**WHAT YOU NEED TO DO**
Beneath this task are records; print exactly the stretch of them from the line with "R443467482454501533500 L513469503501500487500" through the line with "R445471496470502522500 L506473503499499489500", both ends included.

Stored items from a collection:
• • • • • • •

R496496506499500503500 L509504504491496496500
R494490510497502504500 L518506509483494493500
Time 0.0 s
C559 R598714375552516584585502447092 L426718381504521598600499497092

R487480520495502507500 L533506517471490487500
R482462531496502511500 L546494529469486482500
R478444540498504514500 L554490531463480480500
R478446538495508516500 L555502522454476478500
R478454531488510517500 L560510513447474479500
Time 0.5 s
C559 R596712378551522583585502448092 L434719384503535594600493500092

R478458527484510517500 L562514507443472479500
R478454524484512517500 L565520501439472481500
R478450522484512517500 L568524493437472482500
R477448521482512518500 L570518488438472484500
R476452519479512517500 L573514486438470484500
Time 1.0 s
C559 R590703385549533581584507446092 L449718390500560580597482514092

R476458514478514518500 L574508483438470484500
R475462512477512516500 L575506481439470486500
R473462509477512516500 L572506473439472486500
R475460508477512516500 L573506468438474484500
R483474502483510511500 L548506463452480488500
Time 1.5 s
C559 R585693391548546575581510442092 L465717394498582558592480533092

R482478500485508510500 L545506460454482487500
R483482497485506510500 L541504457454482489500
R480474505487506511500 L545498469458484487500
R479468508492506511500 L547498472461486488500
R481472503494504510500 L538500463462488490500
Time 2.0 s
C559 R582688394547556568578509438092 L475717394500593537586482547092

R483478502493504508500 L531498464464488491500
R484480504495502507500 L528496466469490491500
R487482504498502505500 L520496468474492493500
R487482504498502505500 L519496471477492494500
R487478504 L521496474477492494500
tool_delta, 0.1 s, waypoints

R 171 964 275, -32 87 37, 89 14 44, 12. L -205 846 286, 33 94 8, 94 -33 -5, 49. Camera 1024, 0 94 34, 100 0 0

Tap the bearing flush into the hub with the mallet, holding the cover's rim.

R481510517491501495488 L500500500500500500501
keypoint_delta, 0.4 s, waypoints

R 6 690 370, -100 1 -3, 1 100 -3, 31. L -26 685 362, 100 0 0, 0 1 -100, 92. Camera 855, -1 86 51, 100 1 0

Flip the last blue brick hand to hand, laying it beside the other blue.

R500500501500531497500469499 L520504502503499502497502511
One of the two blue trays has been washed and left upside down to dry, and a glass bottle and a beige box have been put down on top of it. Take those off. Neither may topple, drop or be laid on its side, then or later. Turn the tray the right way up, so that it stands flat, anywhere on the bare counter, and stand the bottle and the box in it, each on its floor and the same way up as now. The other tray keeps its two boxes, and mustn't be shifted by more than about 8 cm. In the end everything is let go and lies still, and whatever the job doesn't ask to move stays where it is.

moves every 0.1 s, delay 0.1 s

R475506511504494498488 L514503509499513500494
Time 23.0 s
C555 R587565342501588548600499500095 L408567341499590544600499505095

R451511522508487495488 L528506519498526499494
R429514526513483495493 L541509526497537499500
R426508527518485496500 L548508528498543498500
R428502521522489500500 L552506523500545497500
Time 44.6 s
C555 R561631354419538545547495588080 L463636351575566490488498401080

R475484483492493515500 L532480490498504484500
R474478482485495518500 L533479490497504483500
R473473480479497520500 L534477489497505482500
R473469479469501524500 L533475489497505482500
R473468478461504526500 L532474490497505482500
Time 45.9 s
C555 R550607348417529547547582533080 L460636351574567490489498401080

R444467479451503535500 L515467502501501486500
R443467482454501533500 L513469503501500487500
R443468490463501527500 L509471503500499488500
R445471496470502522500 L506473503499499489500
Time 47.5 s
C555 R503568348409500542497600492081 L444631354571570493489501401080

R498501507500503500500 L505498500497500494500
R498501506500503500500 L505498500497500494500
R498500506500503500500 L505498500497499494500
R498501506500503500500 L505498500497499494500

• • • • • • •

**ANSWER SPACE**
R443467482454501533500 L513469503501500487500
R443468490463501527500 L509471503500499488500
R445471496470502522500 L506473503499499489500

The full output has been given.